Note: This bug is displayed in read-only format because the product is no longer active in Red Hat Bugzilla.

Bug 1591501

Summary: Default RabbitMQ timeout settings cause issues with OpenStack services.
Product: Red Hat OpenStack Reporter: Siggy Sigwald <ssigwald>
Component: openstack-tripleo-heat-templatesAssignee: John Eckersberg <jeckersb>
Status: CLOSED ERRATA QA Contact: Gurenko Alex <agurenko>
Severity: high Docs Contact:
Priority: high    
Version: 10.0 (Newton)CC: jeckersb, jjoyce, jschluet, mburns, michele, mkrcmari, pkomarov, slinaber, ssigwald, tvignaud
Target Milestone: z9Keywords: Triaged, ZStream
Target Release: 10.0 (Newton)   
Hardware: All   
OS: Linux   
Whiteboard:
Fixed In Version: openstack-tripleo-heat-templates-5.3.10-14.el7ost Doc Type: If docs needed, set a value
Doc Text:
Story Points: ---
Clone Of:
: 1592554 (view as bug list) Environment:
Last Closed: 2018-09-17 16:56:14 UTC Type: Bug
Regression: --- Mount Type: ---
Documentation: --- CRM:
Verified Versions: Category: ---
oVirt Team: --- RHEL 7.3 requirements from Atomic Host:
Cloudforms Team: --- Target Upstream Version:
Embargoed:
Bug Depends On:    
Bug Blocks: 1592554    

Description Siggy Sigwald 2018-06-14 22:10:28 UTC
Description of problem:
RabbitMQ timeout is set to 5000ms (5 seconds) by default in all our deployments.
In some cases if the load on the system or network is too high the 5 second timeout can force RabbitMQ into a split brain situation. 
This value is hardcoded in /usr/share/openstack-tripleo-heat-templates/puppet/services/rabbitmq.yaml

Current value:
RABBITMQ_SERVER_ERL_ARGS: '"+K true +P 1048576 -kernel inet_default_connect_options [{nodelay,true},{raw,6,18,<<5000:64/native>>}] -kernel inet_default_listen_options [{raw,6,18,<<5000:64/native>>}]"'

Should be changed to:
RABBITMQ_SERVER_ERL_ARGS: '"+K true +P 1048576 -kernel inet_default_connect_options [{nodelay,true},{raw,6,18,<<30000:64/native>>}] -kernel inet_default_listen_options [{raw,6,18,<<30000:64/native>>}]"'

Version-Release number of selected component (if applicable):
This setting is present in all currently supported versions of RHOSP

How reproducible:
100%

Comment 2 John Eckersberg 2018-06-18 20:02:37 UTC
This was fixed in 12/pike by increasing it from 5 to 15 seconds:

https://review.openstack.org/#/c/485248/

We should backport that for 10/newton and 11/ocata.
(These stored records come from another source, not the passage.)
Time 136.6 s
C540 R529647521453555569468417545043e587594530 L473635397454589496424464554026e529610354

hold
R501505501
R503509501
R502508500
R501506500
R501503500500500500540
Note that 13/queens removes this behavior entirely, see:

https://review.openstack.org/#/c/503788/
https://bugs.launchpad.net/tripleo/+bug/1717006

Comment 14 Alex McLeod 2018-09-03 08:01:31 UTC
Hi there,

If this bug requires doc text for errata release, please set the 'Doc Type' and provide draft text according to the template in the 'Doc Text' field.

The documentation team will review, edit, and approve the text.

If this bug does not require doc text, please set the 'requires_doc_text' flag to -.

Thanks,
Alex

Comment 16 errata-xmlrpc 2018-09-17 16:56:14 UTC
Since the problem described in this bug report should be
resolved in a recent advisory, it has been closed with a
resolution of ERRATA.

For information on the advisory, and where to find the updated
files, follow the link below.

If the solution does not work for you, open a new bug report.

https://access.redhat.com/errata/RHBA-2018:2670